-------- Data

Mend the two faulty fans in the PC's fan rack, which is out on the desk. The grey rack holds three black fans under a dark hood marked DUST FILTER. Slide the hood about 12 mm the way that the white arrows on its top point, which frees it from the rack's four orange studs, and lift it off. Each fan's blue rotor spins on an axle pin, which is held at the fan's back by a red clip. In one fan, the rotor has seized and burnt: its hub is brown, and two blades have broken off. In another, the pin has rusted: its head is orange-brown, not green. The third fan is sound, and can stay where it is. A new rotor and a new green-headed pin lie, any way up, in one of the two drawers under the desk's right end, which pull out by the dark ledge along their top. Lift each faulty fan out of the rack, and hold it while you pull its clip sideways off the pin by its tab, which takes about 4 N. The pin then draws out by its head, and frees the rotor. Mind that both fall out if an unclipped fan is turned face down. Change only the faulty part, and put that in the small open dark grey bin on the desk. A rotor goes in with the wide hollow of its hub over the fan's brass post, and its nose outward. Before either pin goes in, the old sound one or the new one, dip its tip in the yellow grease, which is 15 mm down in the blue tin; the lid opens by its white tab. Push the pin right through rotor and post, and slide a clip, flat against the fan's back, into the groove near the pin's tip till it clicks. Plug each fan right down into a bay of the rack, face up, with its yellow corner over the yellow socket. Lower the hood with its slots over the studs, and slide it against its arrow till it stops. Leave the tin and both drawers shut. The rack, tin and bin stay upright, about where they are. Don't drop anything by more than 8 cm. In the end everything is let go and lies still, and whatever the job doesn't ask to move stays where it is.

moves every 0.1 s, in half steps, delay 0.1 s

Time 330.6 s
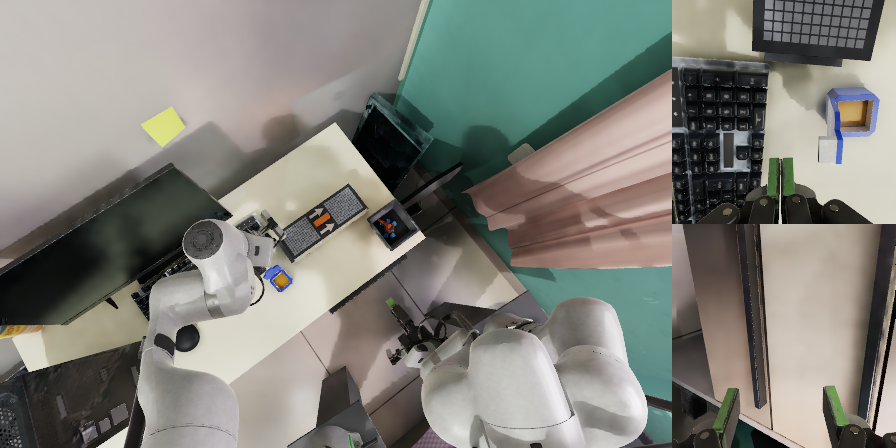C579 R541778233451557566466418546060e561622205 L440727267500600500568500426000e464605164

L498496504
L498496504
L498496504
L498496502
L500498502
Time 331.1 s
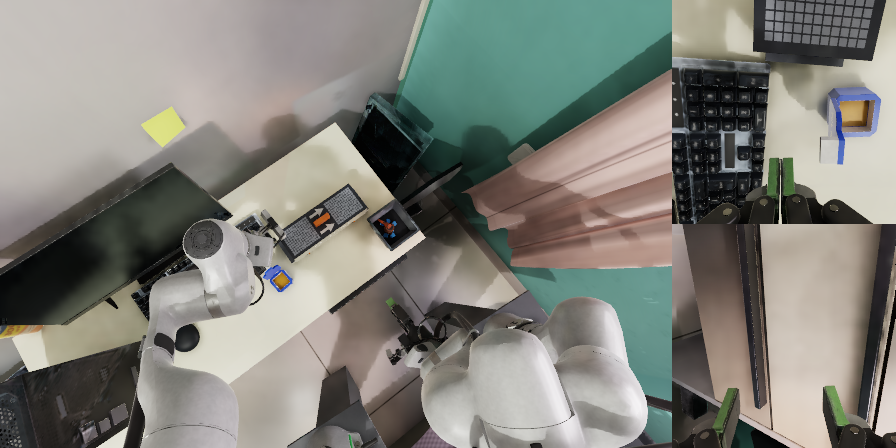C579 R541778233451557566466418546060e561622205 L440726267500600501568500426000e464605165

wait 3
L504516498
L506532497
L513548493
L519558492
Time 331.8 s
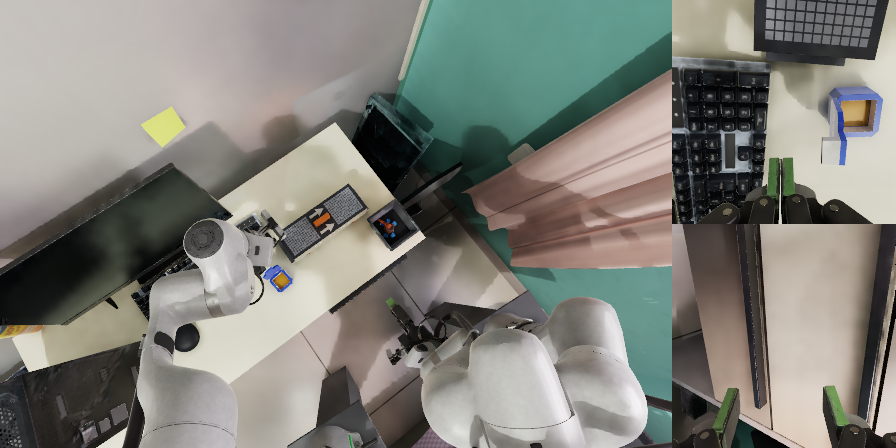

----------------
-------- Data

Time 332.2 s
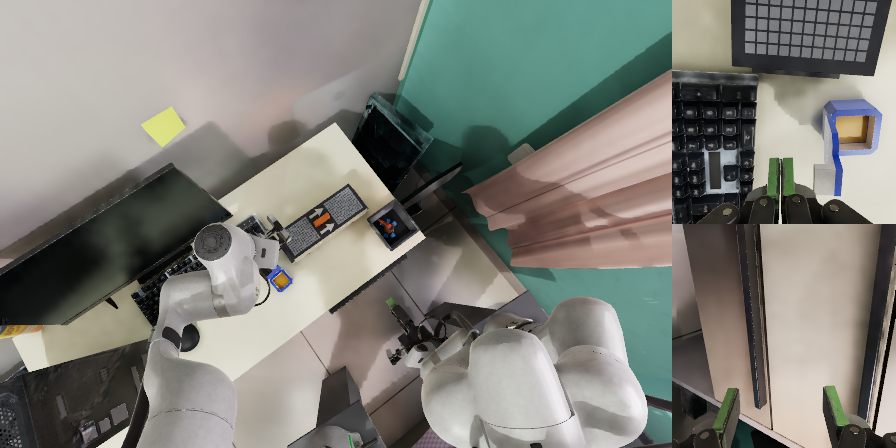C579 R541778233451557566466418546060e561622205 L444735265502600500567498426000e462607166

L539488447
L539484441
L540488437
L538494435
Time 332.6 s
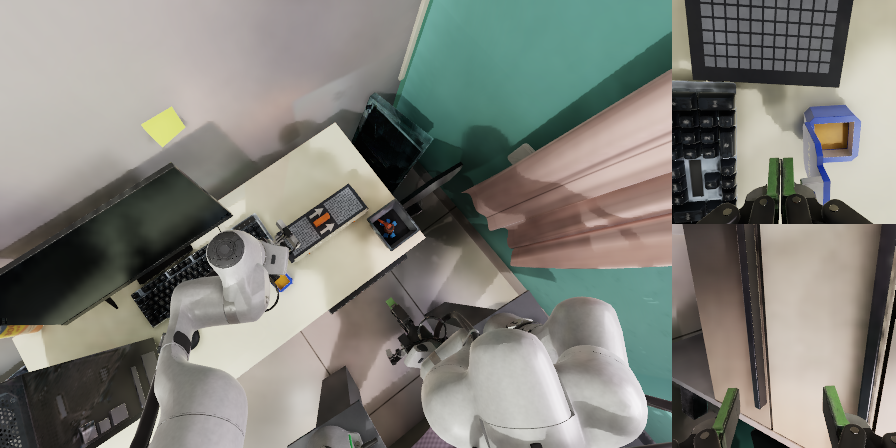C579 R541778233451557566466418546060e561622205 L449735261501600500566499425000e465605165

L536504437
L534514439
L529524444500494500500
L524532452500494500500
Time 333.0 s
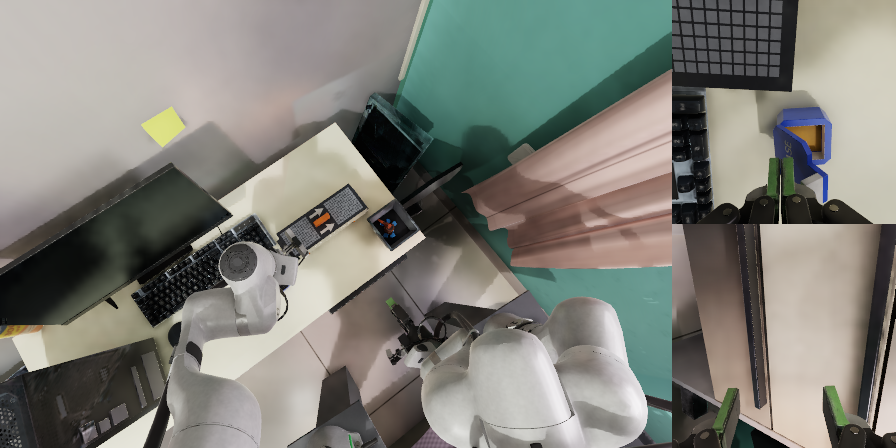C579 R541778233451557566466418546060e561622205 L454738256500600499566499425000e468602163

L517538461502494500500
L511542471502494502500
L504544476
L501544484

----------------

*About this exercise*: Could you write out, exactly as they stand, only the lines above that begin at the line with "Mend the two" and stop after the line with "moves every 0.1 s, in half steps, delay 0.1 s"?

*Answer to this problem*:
Mend the two faulty fans in the PC's fan rack, which is out on the desk. The grey rack holds three black fans under a dark hood marked DUST FILTER. Slide the hood about 12 mm the way that the white arrows on its top point, which frees it from the rack's four orange studs, and lift it off. Each fan's blue rotor spins on an axle pin, which is held at the fan's back by a red clip. In one fan, the rotor has seized and burnt: its hub is brown, and two blades have broken off. In another, the pin has rusted: its head is orange-brown, not green. The third fan is sound, and can stay where it is. A new rotor and a new green-headed pin lie, any way up, in one of the two drawers under the desk's right end, which pull out by the dark ledge along their top. Lift each faulty fan out of the rack, and hold it while you pull its clip sideways off the pin by its tab, which takes about 4 N. The pin then draws out by its head, and frees the rotor. Mind that both fall out if an unclipped fan is turned face down. Change only the faulty part, and put that in the small open dark grey bin on the desk. A rotor goes in with the wide hollow of its hub over the fan's brass post, and its nose outward. Before either pin goes in, the old sound one or the new one, dip its tip in the yellow grease, which is 15 mm down in the blue tin; the lid opens by its white tab. Push the pin right through rotor and post, and slide a clip, flat against the fan's back, into the groove near the pin's tip till it clicks. Plug each fan right down into a bay of the rack, face up, with its yellow corner over the yellow socket. Lower the hood with its slots over the studs, and slide it against its arrow till it stops. Leave the tin and both drawers shut. The rack, tin and bin stay upright, about where they are. Don't drop anything by more than 8 cm. In the end everything is let go and lies still, and whatever the job doesn't ask to move stays where it is.

moves every 0.1 s, in half steps, delay 0.1 s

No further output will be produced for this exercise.